Dans mon discours prêt de Ground Zero, le 11 septembre dernier à New York, je soulignais qu’il fallait désormais arrêter ce petit jeu de la culpabilisation de l’occident, de l’Amérique, que les prêcheurs islamistes jouent avec nous. Nous mêmes, nous devons arrêter de jouer ce jeu. A ceux là, j’adresse le même message. C’est une offense de nous raconter que nous sommes coupables et que nous méritons ce qui nous arrive. Nous méritons encore moins de devenir des étrangers dans nos propres pays. Nous ne devons pas accepter ces offenses. Parce que premièrement, la civilisation occidentale est la plus libre et la plus florissante de la terre. C’est bien pour cela qu’autant d’immigrants veulent venir chez nous.

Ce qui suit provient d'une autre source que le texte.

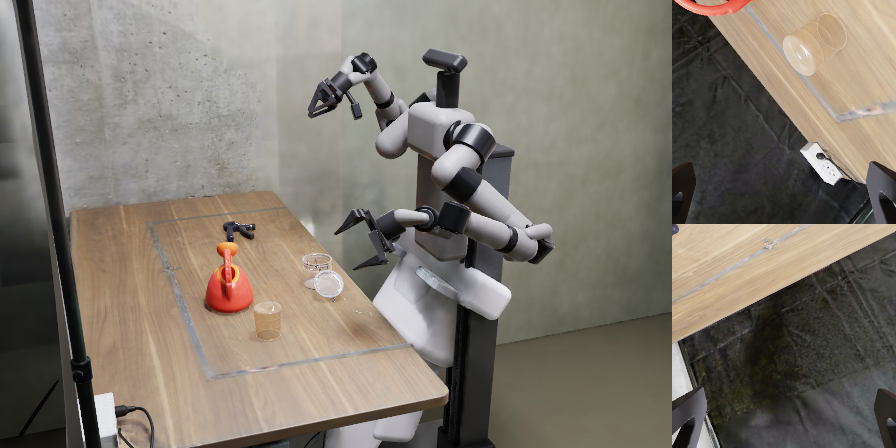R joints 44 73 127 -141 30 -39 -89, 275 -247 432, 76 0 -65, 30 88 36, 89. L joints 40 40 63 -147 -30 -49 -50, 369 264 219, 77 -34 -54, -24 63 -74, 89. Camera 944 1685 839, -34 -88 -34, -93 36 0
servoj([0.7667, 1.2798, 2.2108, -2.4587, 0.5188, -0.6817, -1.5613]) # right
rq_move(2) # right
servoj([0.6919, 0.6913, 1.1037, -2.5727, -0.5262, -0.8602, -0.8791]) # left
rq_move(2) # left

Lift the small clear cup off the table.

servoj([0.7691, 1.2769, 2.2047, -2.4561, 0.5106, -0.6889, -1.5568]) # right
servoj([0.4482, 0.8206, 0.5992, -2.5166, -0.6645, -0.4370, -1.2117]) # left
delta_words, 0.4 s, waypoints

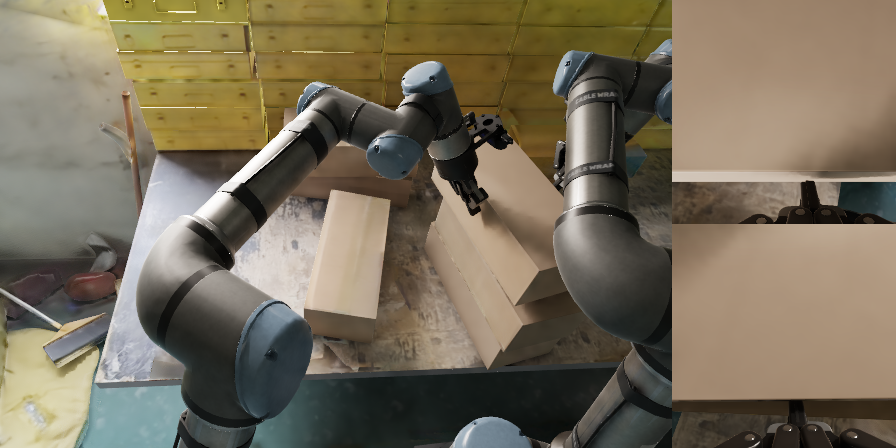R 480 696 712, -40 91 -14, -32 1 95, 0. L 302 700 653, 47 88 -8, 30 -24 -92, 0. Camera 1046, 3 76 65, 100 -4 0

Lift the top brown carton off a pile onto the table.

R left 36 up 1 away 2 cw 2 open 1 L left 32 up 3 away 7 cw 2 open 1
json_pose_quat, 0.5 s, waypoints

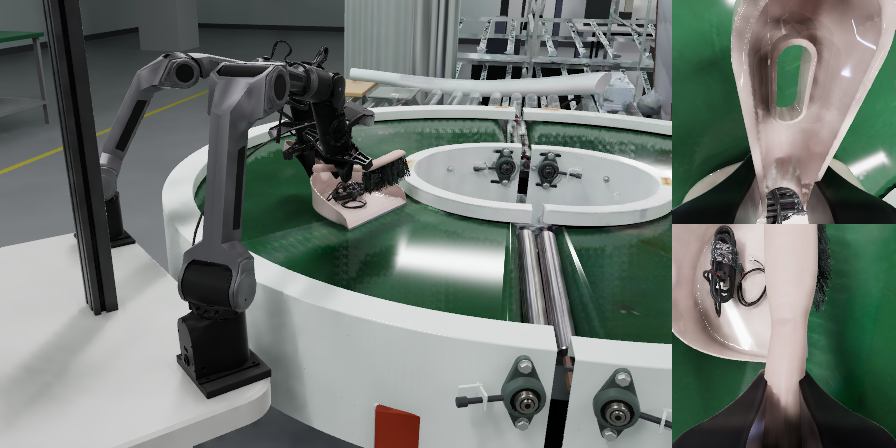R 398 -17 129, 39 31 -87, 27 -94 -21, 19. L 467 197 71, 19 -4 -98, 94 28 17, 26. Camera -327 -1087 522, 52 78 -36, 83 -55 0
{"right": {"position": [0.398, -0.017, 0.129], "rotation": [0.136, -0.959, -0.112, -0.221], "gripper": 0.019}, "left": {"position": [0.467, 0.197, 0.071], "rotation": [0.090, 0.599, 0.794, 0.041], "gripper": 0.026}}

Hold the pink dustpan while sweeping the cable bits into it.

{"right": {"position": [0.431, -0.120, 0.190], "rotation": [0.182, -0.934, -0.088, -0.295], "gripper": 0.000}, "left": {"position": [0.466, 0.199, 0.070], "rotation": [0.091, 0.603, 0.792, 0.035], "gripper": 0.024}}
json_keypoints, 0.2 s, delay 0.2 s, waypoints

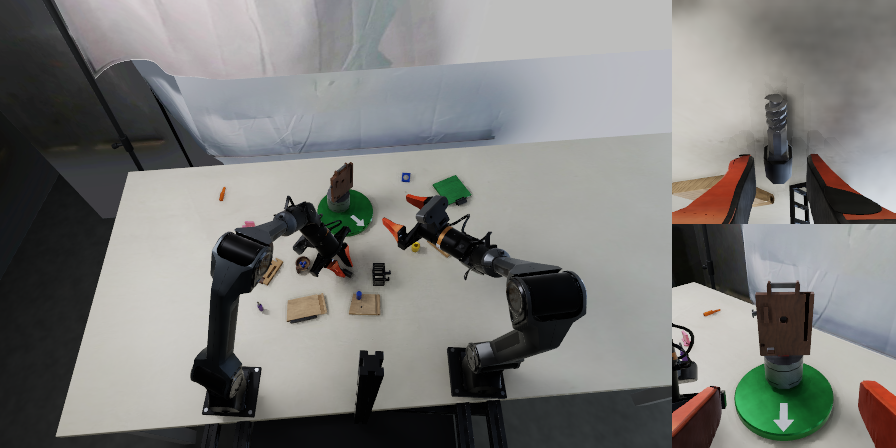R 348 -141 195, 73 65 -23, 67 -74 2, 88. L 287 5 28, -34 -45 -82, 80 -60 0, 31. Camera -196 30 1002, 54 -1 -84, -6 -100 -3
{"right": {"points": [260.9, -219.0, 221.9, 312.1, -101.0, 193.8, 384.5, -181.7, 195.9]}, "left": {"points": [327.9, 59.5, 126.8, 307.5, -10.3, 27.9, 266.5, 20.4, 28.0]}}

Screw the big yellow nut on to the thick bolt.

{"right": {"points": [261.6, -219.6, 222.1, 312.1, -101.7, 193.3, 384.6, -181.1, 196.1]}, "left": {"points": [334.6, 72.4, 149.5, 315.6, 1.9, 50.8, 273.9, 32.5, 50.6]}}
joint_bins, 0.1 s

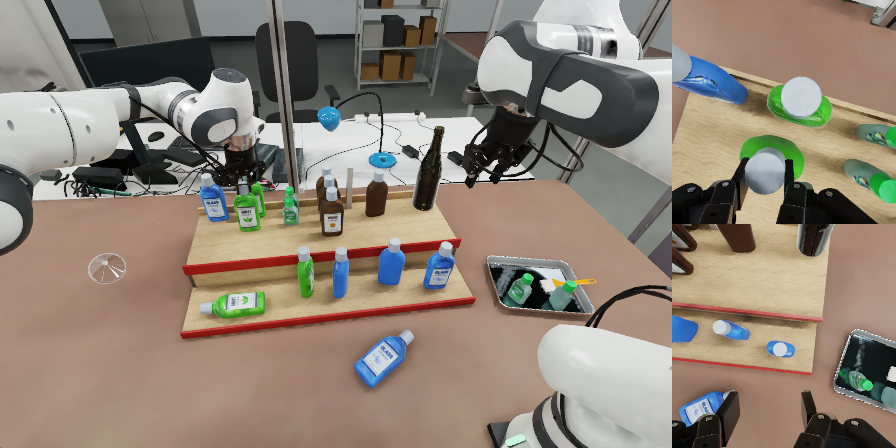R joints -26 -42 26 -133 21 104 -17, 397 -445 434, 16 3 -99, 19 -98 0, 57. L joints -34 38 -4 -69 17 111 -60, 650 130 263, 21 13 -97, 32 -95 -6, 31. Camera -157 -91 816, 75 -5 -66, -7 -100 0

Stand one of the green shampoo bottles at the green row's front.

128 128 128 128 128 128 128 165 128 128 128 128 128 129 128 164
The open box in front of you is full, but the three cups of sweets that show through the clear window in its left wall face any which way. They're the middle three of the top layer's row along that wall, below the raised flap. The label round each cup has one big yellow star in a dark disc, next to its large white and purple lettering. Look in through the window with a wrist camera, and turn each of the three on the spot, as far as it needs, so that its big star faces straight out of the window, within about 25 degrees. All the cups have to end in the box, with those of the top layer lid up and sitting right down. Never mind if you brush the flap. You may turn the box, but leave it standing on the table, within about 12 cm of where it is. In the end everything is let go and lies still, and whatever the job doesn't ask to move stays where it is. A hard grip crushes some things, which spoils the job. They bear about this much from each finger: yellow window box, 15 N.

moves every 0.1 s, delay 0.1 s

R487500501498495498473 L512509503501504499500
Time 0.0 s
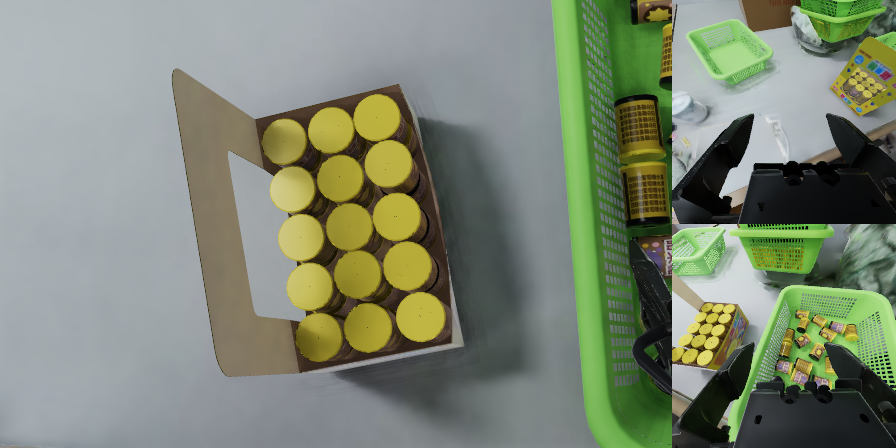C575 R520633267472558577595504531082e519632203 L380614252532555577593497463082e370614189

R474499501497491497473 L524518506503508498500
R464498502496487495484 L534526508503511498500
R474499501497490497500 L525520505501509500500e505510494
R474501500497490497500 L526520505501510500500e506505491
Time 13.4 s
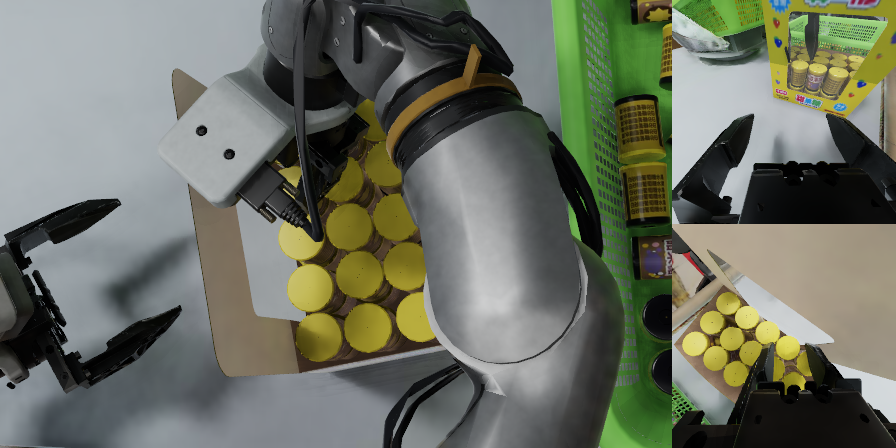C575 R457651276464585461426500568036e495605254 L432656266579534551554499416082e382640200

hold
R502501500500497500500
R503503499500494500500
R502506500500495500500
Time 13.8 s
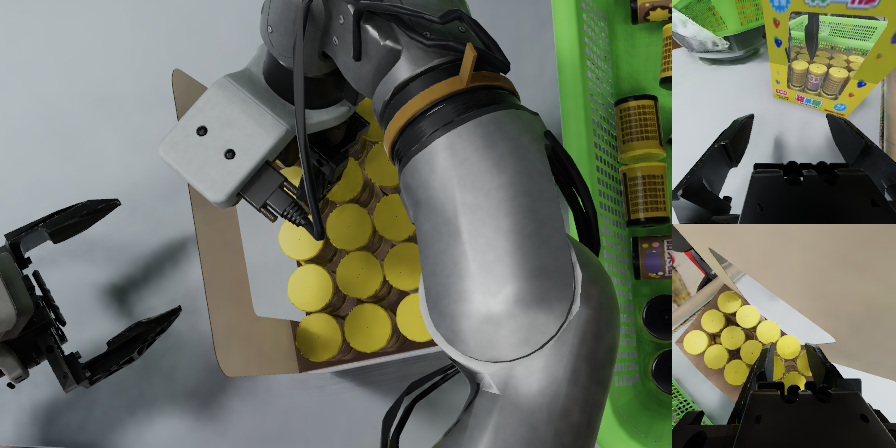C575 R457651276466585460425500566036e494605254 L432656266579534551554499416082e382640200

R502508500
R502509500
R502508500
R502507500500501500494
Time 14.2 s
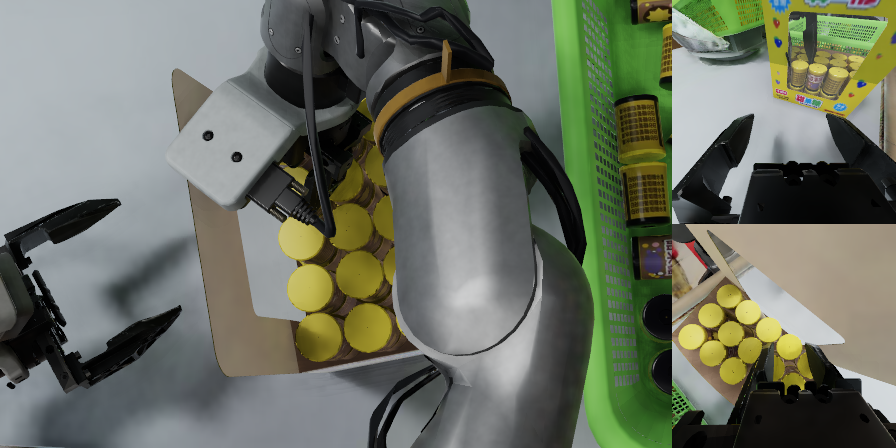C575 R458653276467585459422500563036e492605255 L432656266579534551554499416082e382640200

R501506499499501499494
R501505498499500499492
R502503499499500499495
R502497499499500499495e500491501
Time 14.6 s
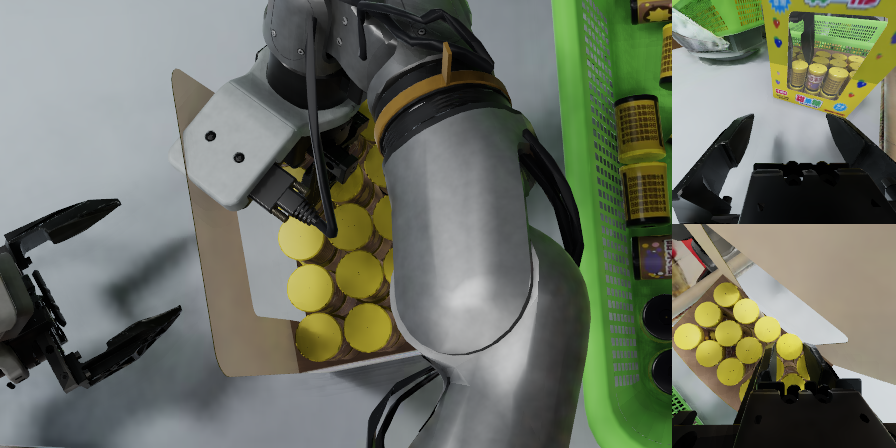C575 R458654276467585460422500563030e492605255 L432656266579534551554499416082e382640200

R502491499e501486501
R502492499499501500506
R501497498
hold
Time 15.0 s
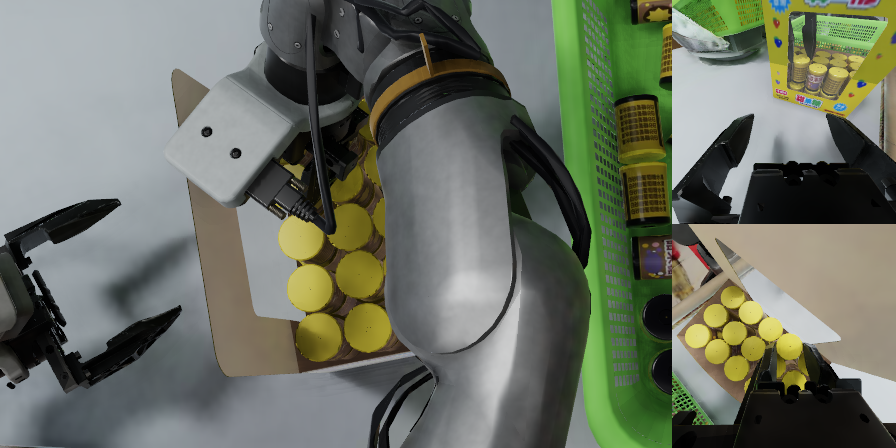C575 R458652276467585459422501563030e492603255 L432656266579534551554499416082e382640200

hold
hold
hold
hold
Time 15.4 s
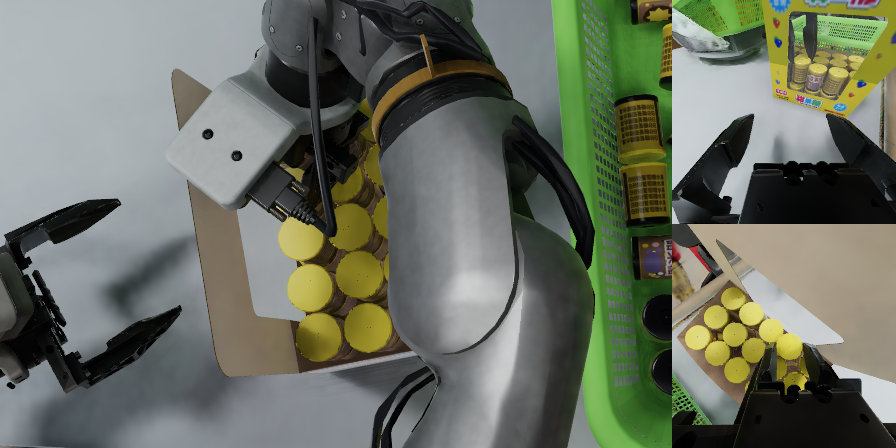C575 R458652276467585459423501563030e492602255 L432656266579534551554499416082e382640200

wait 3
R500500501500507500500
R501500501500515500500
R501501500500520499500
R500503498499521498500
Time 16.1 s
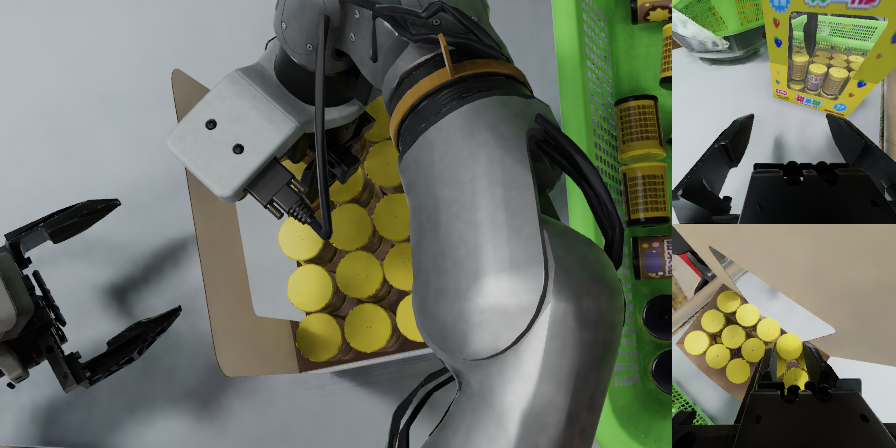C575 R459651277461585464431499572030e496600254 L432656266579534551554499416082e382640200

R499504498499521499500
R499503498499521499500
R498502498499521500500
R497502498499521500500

Deuxièmement, nous ne connaissons pas de culpabilité collective. Des individus libres sont des acteurs moraux libres, qui sont exclusivement responsables de leurs faits et gestes. Je suis très heureux d’être ce jour à Berlin afin de lancer ce message, qui est particulièrement important en Allemagne. Ce qui pu se passer dans le passé dans votre pays, pour cela la génération actuelle n’est pas coupable. Ce qui pu encore se passer dans le passé, ce n’est pas une excuse pour punir les Allemands d’aujourd’hui. Cependant, vous n’avez aucune excuse de vous retirer du combat pour votre propre identité. Il est de votre responsabilité d’éviter les erreurs du passé. Il est également de votre responsabilité d’être aux côtés de ceux qui sont menacés par l’islam. Comme l’Etat d’Israël et de ses citoyens juifs.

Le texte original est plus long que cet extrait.